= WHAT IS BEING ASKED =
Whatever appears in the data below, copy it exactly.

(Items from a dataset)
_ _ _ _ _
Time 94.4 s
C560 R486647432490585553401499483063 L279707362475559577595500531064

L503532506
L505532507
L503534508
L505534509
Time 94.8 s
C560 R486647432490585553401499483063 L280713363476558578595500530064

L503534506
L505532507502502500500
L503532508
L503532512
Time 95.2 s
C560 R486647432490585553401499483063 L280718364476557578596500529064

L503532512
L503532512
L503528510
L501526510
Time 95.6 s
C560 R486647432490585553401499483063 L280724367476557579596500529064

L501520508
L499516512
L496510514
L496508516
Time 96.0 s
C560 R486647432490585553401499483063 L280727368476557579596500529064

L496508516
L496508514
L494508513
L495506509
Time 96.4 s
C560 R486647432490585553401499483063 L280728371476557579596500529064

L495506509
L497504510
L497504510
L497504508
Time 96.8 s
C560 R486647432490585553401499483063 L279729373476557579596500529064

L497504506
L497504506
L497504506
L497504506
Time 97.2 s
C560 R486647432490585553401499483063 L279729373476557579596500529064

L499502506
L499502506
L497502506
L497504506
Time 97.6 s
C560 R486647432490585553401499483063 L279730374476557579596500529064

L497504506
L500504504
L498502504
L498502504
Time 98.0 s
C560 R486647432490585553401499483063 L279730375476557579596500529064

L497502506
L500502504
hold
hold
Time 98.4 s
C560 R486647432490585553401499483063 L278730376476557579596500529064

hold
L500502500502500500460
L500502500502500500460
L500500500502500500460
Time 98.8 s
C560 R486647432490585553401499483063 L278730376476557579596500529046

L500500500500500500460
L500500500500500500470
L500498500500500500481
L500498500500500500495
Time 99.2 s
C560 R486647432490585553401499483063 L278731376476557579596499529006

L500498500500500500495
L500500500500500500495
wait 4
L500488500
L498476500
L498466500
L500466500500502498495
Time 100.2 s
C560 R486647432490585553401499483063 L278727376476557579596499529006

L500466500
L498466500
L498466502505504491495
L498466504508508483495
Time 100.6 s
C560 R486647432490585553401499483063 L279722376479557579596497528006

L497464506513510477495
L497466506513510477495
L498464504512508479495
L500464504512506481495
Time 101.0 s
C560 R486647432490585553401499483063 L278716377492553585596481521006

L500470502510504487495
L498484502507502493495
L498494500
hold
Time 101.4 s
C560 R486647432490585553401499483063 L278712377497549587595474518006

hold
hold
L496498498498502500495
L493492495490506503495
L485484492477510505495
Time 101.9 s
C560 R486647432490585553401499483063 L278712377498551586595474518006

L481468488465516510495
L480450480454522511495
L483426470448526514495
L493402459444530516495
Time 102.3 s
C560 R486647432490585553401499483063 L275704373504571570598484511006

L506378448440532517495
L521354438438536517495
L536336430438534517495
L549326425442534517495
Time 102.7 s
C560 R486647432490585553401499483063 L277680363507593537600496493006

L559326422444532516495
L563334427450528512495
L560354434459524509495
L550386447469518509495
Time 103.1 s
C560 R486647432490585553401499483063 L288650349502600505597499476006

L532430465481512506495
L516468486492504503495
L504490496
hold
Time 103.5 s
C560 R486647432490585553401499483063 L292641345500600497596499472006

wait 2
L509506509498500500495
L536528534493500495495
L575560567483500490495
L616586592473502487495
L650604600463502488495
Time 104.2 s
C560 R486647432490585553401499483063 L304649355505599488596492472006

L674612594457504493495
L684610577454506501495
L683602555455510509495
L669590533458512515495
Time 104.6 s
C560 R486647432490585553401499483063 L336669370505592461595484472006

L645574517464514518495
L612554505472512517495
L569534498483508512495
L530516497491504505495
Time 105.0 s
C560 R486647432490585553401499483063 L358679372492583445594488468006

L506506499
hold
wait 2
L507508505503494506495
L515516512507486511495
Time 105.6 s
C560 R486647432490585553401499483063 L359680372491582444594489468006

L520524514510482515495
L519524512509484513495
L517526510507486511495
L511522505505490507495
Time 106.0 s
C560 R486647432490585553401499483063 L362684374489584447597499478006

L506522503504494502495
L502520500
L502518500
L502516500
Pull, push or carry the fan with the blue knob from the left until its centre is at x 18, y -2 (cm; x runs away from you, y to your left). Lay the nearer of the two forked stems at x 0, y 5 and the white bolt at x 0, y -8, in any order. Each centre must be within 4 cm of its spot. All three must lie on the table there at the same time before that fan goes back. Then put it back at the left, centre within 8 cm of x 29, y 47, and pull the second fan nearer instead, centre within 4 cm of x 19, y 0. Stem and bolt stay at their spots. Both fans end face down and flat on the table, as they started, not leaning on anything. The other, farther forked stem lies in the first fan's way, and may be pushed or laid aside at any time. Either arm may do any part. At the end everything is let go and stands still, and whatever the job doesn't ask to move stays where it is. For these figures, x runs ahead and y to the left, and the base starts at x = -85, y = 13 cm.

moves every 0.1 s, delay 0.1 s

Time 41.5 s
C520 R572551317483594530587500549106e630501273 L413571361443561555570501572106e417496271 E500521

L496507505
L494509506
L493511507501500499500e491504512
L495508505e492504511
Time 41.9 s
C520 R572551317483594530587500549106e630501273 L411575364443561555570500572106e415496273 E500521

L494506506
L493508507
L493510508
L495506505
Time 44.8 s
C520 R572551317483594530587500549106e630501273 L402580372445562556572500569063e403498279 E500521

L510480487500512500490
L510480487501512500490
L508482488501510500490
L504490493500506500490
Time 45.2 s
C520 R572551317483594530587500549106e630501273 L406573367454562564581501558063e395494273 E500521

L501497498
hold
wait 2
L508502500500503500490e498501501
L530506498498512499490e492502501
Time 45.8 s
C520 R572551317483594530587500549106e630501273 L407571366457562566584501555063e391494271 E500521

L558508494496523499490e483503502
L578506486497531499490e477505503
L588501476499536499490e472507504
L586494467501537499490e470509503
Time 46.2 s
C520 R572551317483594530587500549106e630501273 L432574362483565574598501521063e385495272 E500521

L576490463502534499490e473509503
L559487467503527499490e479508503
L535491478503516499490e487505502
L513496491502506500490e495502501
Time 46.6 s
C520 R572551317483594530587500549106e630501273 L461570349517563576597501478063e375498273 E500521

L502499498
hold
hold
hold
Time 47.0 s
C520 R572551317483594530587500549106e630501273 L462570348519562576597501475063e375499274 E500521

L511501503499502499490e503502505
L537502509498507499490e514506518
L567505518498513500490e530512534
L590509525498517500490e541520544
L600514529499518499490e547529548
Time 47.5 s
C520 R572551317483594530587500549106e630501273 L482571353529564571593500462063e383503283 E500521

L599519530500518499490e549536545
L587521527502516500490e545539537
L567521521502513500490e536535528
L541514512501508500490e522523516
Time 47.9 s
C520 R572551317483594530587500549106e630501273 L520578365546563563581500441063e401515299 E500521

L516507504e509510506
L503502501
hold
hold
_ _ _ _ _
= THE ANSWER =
Time 94.4 s
C560 R486647432490585553401499483063 L279707362475559577595500531064

L503532506
L505532507
L503534508
L505534509
Time 94.8 s
C560 R486647432490585553401499483063 L280713363476558578595500530064

L503534506
L505532507502502500500
L503532508
L503532512
Time 95.2 s
C560 R486647432490585553401499483063 L280718364476557578596500529064

L503532512
L503532512
L503528510
L501526510
Time 95.6 s
C560 R486647432490585553401499483063 L280724367476557579596500529064

L501520508
L499516512
L496510514
L496508516
Time 96.0 s
C560 R486647432490585553401499483063 L280727368476557579596500529064

L496508516
L496508514
L494508513
L495506509
Time 96.4 s
C560 R486647432490585553401499483063 L280728371476557579596500529064

L495506509
L497504510
L497504510
L497504508
Time 96.8 s
C560 R486647432490585553401499483063 L279729373476557579596500529064

L497504506
L497504506
L497504506
L497504506
Time 97.2 s
C560 R486647432490585553401499483063 L279729373476557579596500529064

L499502506
L499502506
L497502506
L497504506
Time 97.6 s
C560 R486647432490585553401499483063 L279730374476557579596500529064

L497504506
L500504504
L498502504
L498502504
Time 98.0 s
C560 R486647432490585553401499483063 L279730375476557579596500529064

L497502506
L500502504
hold
hold
Time 98.4 s
C560 R486647432490585553401499483063 L278730376476557579596500529064

hold
L500502500502500500460
L500502500502500500460
L500500500502500500460
Time 98.8 s
C560 R486647432490585553401499483063 L278730376476557579596500529046

L500500500500500500460
L500500500500500500470
L500498500500500500481
L500498500500500500495
Time 99.2 s
C560 R486647432490585553401499483063 L278731376476557579596499529006

L500498500500500500495
L500500500500500500495
wait 4
L500488500
L498476500
L498466500
L500466500500502498495
Time 100.2 s
C560 R486647432490585553401499483063 L278727376476557579596499529006

L500466500
L498466500
L498466502505504491495
L498466504508508483495
Time 100.6 s
C560 R486647432490585553401499483063 L279722376479557579596497528006

L497464506513510477495
L497466506513510477495
L498464504512508479495
L500464504512506481495
Time 101.0 s
C560 R486647432490585553401499483063 L278716377492553585596481521006

L500470502510504487495
L498484502507502493495
L498494500
hold
Time 101.4 s
C560 R486647432490585553401499483063 L278712377497549587595474518006

hold
hold
L496498498498502500495
L493492495490506503495
L485484492477510505495
Time 101.9 s
C560 R486647432490585553401499483063 L278712377498551586595474518006

L481468488465516510495
L480450480454522511495
L483426470448526514495
L493402459444530516495
Time 102.3 s
C560 R486647432490585553401499483063 L275704373504571570598484511006

L506378448440532517495
L521354438438536517495
L536336430438534517495
L549326425442534517495
Time 102.7 s
C560 R486647432490585553401499483063 L277680363507593537600496493006

L559326422444532516495
L563334427450528512495
L560354434459524509495
L550386447469518509495
Time 103.1 s
C560 R486647432490585553401499483063 L288650349502600505597499476006

L532430465481512506495
L516468486492504503495
L504490496
hold
Time 103.5 s
C560 R486647432490585553401499483063 L292641345500600497596499472006

wait 2
L509506509498500500495
L536528534493500495495
L575560567483500490495
L616586592473502487495
L650604600463502488495
Time 104.2 s
C560 R486647432490585553401499483063 L304649355505599488596492472006

L674612594457504493495
L684610577454506501495
L683602555455510509495
L669590533458512515495
Time 104.6 s
C560 R486647432490585553401499483063 L336669370505592461595484472006

L645574517464514518495
L612554505472512517495
L569534498483508512495
L530516497491504505495
Time 105.0 s
C560 R486647432490585553401499483063 L358679372492583445594488468006

L506506499
hold
wait 2
L507508505503494506495
L515516512507486511495
Time 105.6 s
C560 R486647432490585553401499483063 L359680372491582444594489468006

L520524514510482515495
L519524512509484513495
L517526510507486511495
L511522505505490507495
Time 106.0 s
C560 R486647432490585553401499483063 L362684374489584447597499478006

L506522503504494502495
L502520500
L502518500
L502516500
Pull, push or carry the fan with the blue knob from the left until its centre is at x 18, y -2 (cm; x runs away from you, y to your left). Lay the nearer of the two forked stems at x 0, y 5 and the white bolt at x 0, y -8, in any order. Each centre must be within 4 cm of its spot. All three must lie on the table there at the same time before that fan goes back. Then put it back at the left, centre within 8 cm of x 29, y 47, and pull the second fan nearer instead, centre within 4 cm of x 19, y 0. Stem and bolt stay at their spots. Both fans end face down and flat on the table, as they started, not leaning on anything. The other, farther forked stem lies in the first fan's way, and may be pushed or laid aside at any time. Either arm may do any part. At the end everything is let go and stands still, and whatever the job doesn't ask to move stays where it is. For these figures, x runs ahead and y to the left, and the base starts at x = -85, y = 13 cm.

moves every 0.1 s, delay 0.1 s

Time 41.5 s
C520 R572551317483594530587500549106e630501273 L413571361443561555570501572106e417496271 E500521

L496507505
L494509506
L493511507501500499500e491504512
L495508505e492504511
Time 41.9 s
C520 R572551317483594530587500549106e630501273 L411575364443561555570500572106e415496273 E500521

L494506506
L493508507
L493510508
L495506505
Time 44.8 s
C520 R572551317483594530587500549106e630501273 L402580372445562556572500569063e403498279 E500521

L510480487500512500490
L510480487501512500490
L508482488501510500490
L504490493500506500490
Time 45.2 s
C520 R572551317483594530587500549106e630501273 L406573367454562564581501558063e395494273 E500521

L501497498
hold
wait 2
L508502500500503500490e498501501
L530506498498512499490e492502501
Time 45.8 s
C520 R572551317483594530587500549106e630501273 L407571366457562566584501555063e391494271 E500521

L558508494496523499490e483503502
L578506486497531499490e477505503
L588501476499536499490e472507504
L586494467501537499490e470509503
Time 46.2 s
C520 R572551317483594530587500549106e630501273 L432574362483565574598501521063e385495272 E500521

L576490463502534499490e473509503
L559487467503527499490e479508503
L535491478503516499490e487505502
L513496491502506500490e495502501
Time 46.6 s
C520 R572551317483594530587500549106e630501273 L461570349517563576597501478063e375498273 E500521

L502499498
hold
hold
hold
Time 47.0 s
C520 R572551317483594530587500549106e630501273 L462570348519562576597501475063e375499274 E500521

L511501503499502499490e503502505
L537502509498507499490e514506518
L567505518498513500490e530512534
L590509525498517500490e541520544
L600514529499518499490e547529548
Time 47.5 s
C520 R572551317483594530587500549106e630501273 L482571353529564571593500462063e383503283 E500521

L599519530500518499490e549536545
L587521527502516500490e545539537
L567521521502513500490e536535528
L541514512501508500490e522523516
Time 47.9 s
C520 R572551317483594530587500549106e630501273 L520578365546563563581500441063e401515299 E500521

L516507504e509510506
L503502501
hold
hold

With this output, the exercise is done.